Use cases that could immediately be enabled include reliable communication of ESG data, better-informed purchase decisions, and more precise risk assessment for transporting used batteries.
Meanwhile, use cases that go beyond current regulatory requirements and could be unlocked by the passport include increased end-of-life battery collection, better industry benchmarking, and informed policy design.
Passport will impact how BESS industry thinks about procurement, performance and end-of-life
As mentioned above, battery performance will also be among the metrics displayed on each device’s QR code.
This will enable better residual value determination, and it means that procurement costs for ‘independent operators’ could be reduced by 2-10%, including technical testing costs.
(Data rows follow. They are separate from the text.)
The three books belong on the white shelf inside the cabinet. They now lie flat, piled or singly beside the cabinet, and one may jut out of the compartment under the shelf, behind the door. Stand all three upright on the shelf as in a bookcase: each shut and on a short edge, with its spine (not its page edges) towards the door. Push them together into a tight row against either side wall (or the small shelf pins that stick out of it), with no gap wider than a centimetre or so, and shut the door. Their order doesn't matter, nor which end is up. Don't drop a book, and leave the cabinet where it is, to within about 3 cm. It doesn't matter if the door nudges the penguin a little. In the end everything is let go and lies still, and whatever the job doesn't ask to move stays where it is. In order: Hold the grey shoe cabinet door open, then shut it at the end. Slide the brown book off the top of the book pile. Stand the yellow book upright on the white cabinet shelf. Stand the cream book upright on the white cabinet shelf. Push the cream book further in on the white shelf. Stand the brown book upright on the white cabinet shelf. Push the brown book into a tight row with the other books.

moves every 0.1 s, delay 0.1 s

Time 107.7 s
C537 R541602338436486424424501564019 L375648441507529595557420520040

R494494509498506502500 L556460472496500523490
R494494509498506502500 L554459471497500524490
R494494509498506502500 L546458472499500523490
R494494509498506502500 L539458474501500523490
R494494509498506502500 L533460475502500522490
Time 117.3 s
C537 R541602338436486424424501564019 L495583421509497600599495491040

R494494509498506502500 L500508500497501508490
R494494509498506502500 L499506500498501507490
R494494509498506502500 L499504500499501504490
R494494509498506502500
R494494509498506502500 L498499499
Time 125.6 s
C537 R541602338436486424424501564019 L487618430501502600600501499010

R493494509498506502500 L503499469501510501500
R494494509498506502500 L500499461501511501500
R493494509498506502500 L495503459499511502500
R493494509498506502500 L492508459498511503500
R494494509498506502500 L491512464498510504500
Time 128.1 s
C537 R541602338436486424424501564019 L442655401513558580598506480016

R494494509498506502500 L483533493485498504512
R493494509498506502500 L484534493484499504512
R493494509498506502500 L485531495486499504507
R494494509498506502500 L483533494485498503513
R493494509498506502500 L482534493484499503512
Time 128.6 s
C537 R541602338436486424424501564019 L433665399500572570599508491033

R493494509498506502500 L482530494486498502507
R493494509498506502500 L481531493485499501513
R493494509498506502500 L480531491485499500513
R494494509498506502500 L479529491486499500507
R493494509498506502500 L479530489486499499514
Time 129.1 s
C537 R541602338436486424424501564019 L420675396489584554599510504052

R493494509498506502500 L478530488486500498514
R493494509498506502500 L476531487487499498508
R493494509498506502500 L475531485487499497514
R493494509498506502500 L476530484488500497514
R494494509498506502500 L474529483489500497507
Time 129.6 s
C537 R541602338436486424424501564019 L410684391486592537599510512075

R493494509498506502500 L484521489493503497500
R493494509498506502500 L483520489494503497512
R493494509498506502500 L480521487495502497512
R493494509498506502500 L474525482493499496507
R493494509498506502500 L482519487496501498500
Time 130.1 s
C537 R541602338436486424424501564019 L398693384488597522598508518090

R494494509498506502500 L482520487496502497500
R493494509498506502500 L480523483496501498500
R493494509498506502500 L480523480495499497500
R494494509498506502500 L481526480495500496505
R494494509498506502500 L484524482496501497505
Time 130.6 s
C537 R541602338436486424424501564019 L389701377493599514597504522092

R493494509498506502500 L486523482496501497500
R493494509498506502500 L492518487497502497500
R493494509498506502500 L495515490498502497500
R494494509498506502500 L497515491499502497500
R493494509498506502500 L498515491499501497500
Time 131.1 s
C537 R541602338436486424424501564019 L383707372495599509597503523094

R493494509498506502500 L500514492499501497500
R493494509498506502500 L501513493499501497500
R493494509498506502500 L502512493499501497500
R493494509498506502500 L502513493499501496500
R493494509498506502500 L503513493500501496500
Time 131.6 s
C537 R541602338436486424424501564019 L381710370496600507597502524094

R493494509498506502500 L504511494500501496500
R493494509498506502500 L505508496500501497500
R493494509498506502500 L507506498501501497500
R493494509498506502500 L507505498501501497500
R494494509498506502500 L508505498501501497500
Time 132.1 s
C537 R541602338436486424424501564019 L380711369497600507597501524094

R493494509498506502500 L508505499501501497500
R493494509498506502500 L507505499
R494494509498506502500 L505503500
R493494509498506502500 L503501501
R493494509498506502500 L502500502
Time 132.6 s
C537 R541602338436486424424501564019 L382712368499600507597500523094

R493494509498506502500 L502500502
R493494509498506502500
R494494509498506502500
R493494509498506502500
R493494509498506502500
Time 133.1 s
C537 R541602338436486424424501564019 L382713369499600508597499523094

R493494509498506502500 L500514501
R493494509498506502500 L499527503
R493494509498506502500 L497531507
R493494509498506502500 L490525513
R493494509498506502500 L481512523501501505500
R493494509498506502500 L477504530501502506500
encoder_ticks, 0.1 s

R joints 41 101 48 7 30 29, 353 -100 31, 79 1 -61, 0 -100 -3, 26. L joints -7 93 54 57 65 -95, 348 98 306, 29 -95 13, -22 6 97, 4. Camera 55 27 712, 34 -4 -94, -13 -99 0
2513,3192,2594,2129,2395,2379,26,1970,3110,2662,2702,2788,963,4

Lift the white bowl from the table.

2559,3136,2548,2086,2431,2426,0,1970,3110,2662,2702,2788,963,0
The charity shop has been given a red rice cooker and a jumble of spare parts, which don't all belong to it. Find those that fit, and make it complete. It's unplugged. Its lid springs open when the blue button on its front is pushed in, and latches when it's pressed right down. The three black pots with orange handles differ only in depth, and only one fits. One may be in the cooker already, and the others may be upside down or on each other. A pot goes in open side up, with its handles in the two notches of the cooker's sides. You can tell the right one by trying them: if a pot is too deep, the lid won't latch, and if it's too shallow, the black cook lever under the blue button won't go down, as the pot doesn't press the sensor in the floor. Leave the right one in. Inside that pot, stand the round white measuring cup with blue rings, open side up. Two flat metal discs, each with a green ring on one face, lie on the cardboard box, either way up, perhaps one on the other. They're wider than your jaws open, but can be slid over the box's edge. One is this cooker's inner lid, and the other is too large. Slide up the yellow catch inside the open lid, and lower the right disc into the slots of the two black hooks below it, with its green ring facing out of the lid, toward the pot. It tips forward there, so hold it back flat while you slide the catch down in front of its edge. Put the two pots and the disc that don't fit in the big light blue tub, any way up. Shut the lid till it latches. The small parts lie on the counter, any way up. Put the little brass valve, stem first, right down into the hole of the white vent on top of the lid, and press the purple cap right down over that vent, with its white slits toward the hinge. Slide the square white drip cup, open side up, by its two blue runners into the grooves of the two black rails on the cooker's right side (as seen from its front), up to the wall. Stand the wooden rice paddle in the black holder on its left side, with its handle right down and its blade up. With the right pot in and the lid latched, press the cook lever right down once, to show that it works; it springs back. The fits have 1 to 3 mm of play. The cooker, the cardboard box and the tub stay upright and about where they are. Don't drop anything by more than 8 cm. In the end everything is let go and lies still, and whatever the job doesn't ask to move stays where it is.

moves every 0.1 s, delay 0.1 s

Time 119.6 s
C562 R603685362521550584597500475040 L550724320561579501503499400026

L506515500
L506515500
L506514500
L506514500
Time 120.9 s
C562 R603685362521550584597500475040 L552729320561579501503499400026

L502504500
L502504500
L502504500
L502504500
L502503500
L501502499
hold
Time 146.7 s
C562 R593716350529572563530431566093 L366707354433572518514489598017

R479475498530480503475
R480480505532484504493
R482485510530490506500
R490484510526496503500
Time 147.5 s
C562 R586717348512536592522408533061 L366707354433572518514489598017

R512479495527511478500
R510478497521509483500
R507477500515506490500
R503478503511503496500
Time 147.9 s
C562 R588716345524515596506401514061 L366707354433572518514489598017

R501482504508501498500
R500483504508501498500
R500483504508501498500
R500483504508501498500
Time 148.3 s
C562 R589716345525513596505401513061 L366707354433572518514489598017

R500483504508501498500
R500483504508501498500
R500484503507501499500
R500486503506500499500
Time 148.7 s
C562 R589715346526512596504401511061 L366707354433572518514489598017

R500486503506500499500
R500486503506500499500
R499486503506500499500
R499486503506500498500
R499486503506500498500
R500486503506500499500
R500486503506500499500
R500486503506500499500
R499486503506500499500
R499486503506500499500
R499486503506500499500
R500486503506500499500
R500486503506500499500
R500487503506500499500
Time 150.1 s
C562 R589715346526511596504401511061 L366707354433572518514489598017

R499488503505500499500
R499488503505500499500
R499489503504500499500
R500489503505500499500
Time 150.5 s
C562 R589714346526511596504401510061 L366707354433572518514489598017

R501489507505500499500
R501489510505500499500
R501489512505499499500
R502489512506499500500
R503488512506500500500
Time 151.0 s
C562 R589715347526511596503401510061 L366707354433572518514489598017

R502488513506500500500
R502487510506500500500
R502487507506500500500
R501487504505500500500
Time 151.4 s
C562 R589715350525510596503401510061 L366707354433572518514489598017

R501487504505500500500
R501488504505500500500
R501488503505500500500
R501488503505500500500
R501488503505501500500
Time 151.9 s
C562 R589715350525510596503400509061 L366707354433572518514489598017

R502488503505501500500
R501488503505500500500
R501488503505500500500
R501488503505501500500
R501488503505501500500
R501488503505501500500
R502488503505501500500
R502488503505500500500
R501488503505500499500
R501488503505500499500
Information being made available on individual battery composition and dismantling could lead to a reduction of pre-processing and treatment costs ahead of recycling by 10-20%, the study found.
Richard Wagstaff, head of procurement at energy storage investor-developer Gore Street Energy Storage Fund, participated in a panel discussion on the Battery Passport from an end-user perspective at the 2024 edition of the Energy Storage Summit EU, hosted in February by our publisher Solar Media.
Wagstaff said that implementing the passport may be complex and that his company would welcome guidance on timelines for implementation. UK-based Gore Street invests in projects in EU markets that include Germany and Ireland.
That said, Wagstaff said, Gore Street has a mandate from its shareholders to invest within strict sustainability criteria, and the digital passport may be very welcome in supporting those standards and making sustainable investments more competitive.
One thing to note there is that the EU Batteries Regulation directive puts the responsibility for the battery lifecycle on the ‘economic operator’ that places the battery into the EU market – so that doesn’t necessarily mean the buck stops with the manufacturer or distributor.
The new value assessment helps quantify what Energy-Storage.news heard from another panellist at the event, Maher Chebbo of Univers, that the passport will aid battery procurement, together with performance and durability assessments.
The metrics the passport provides will enable a more accurate assessment of required Capex and Opex costs, which will be useful for proving and assessing bankability, especially with so many new battery factories springing up around the world, said Chebbo, who is chair of a European Commission group on the digital technologies and use cases needed to make European-made batteries and the European value chain more competitive.
In an interview at the EU Summit, Kevin Shang, upstream analyst for the energy storage industry at Wood Mackenzie, told ESN Premium that the overall Batteries Regulation will drive change in how battery end-of-life and recycling are thought about.